La mise au point d’un check physiologique pour diagnostiquer les problems du spectre autistique (TSA), qui mesure certains composants dans le sang, a le potentiel d’être un changement de paradigme pour le diagnostic des TSA. Cependant, la grande hétérogénéité de la façon dont les TSA affectent les individus a longtemps été considérée comme un obstacle majeur au développement d’un tel examination.



Les recherches menées au Rensselaer Polytechnic Institute et publiées aujourd’hui en ligne dans la revue Investigate in Autism Spectrum Issues, représentent une étape importante pour relever ce défi.

La recherche, dirigée par Juergen Hahn, chef du département de génie biomédical de Rensselaer, s’appuie sur les découvertes antérieures de son équipe, y compris le développement d’un take a look at physiologique pour l’autisme.



Ce examination physiologique repose sur un algorithme qui analyse les mesures des métabolites dans un échantillon sanguin pour prédire si une personne a ou non un diagnostic de TSA.

Hahn et son équipe ont cherché à évaluer encore moreover la drive de leur algorithme, en le testant avec des données recueillies auprès d’enfants atteints de TSA qui ont également une ou plusieurs autres ailments – appelées circumstances concomitantes – comme des allergy symptoms ou des symptômes gastro-intestinaux.

« Nous voulions voir si les résultats de notre analyse précédente tiennent toujours même en présence ou en l’absence d’un specified nombre de problems concomitantes », a déclaré Hahn, qui est également membre du Centre for Biotechnology & Interdisciplinary Studies de Rensselaer. « Nous avons constaté que, pour les disorders que nous avons examinées, la précision des résultats de prédiction n’était que très peu affectée par la présence de disorders concomitantes. »

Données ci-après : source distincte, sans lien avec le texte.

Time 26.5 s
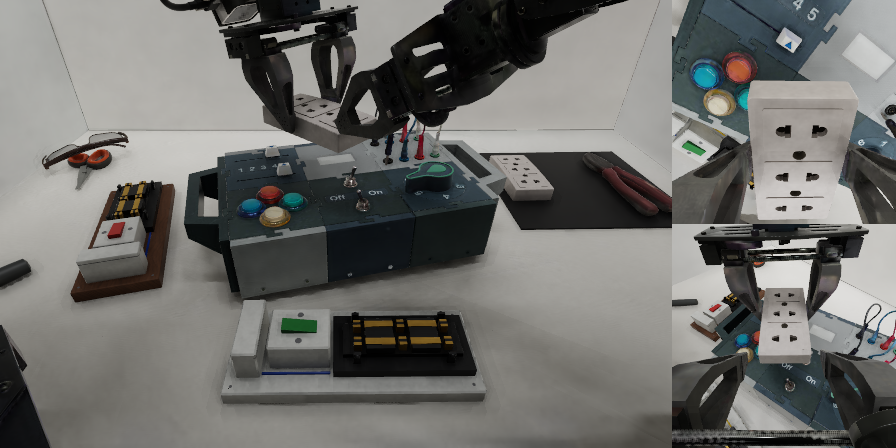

Le modèle, selon la recherche, a été en mesure d’identifier avec succès 124 des 131 enfants atteints de TSA – 94,7% – indépendamment du fait que l’enfant ait également ou non une maladie concomitante. En général, a déclaré Hahn, l’algorithme fonctionnait légèrement mieux lorsqu’une ailment concomitante était présente. La raison de cette summary, a-t-il dit, doit être examinée moreover avant.

L’approche Major Knowledge de Hahn pour découvrir de nouvelles idées sur l’autisme a également été utilisée pour examiner l’efficacité des traitements possibles, et l’idée que les TSA – bien qu’extrêmement hétérogones – peuvent avoir certains sous-groupes.

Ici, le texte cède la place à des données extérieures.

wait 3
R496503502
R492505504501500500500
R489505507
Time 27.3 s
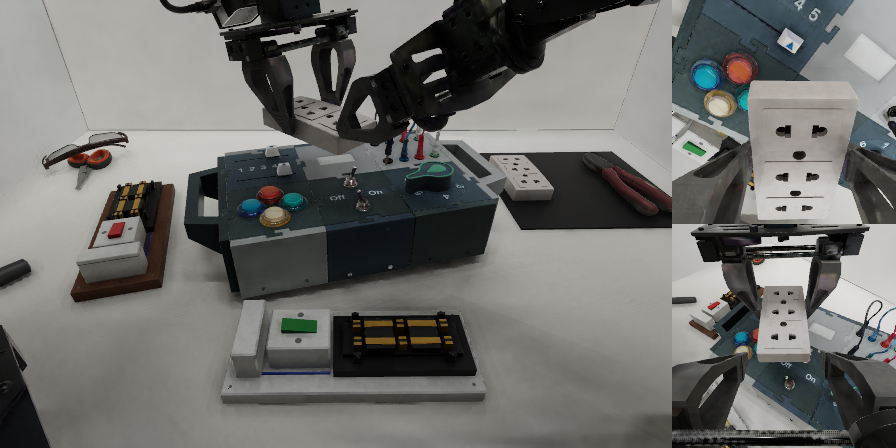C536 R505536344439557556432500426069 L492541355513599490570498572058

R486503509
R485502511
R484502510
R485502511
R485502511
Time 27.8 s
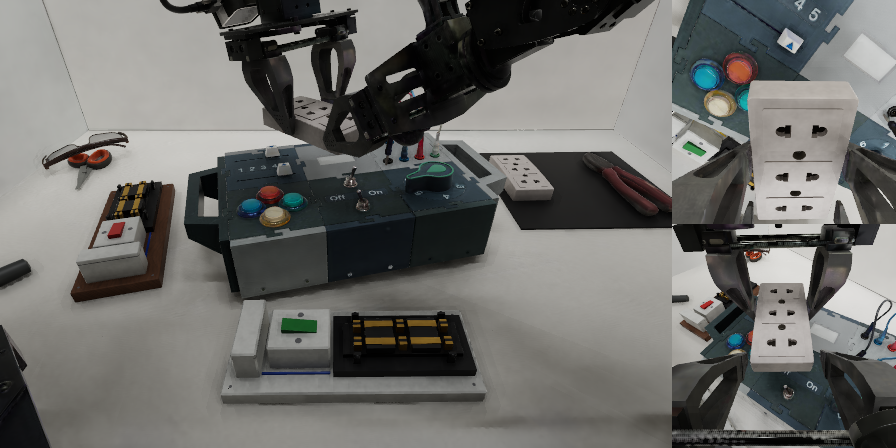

Lui et son équipe utilisent des données médicales dépersonnalisées pour effectuer ces analyses et continuent à approfondir leur modèle et ses capacités à mesure que de additionally en moreover de données deviennent disponibles.

« C’était une question à laquelle nous devions certainement répondre motor vehicle de nombreuses personnes atteintes de TSA ont une ou plusieurs circumstances concomitantes », a déclaré Hahn. « Ces résultats guideront également certaines de nos recherches futures. »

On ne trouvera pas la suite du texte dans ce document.